An ongoing trend affecting the air travel industry in the long term involves oil prices. As one of the major costs for air travel companies, fluctuations in oil prices have significant impacts on the industry’s performance. For example, from 2014-2016, oil prices faced a worldwide drop for a variety of reasons, both economic and political. Since no major recessions occurred for most of the world, the industry enjoyed slow but steady returns. As the global economy slowly returns back to normal following the deployment of vaccines, the airline industry would still be able to take advantage of the initial oil slump from the steep price drop in 2020.
Conclusion
The airline industry still enjoys some benefits as a highly oligopolized industry, such as high barriers of entry, low potential for substitution, and limited power of suppliers and customers. However, after deregulation of the industry beginning in the late 70s, the market has become increasingly more competitive, with some regions much more fierce than others. Additionally, as an industry with a high fixed cost base and an almost luxury service, the airline industry is heavily influenced by external political, economic and social factors, as shown by the recent COVID-19 pandemic. Although airlines are adapting to new technologies and operation models to optimize their performance, the horizon is still not looking promising.

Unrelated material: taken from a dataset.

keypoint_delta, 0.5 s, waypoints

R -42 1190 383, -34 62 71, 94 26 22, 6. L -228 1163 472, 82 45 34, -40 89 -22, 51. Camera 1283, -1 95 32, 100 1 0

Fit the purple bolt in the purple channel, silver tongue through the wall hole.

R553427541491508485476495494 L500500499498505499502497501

There are still a few means by which current players in the air travel industry can increase profitability, with the most optimal strategy being the adaptation of a low-cost flying model to eliminate any inefficiencies. Additionally, as more manufactured goods today become increasingly time-sensitive, air shipping will still be an untapped market with immense room for growth. As for aspiring entrants, however, one might find better opportunities in other industries.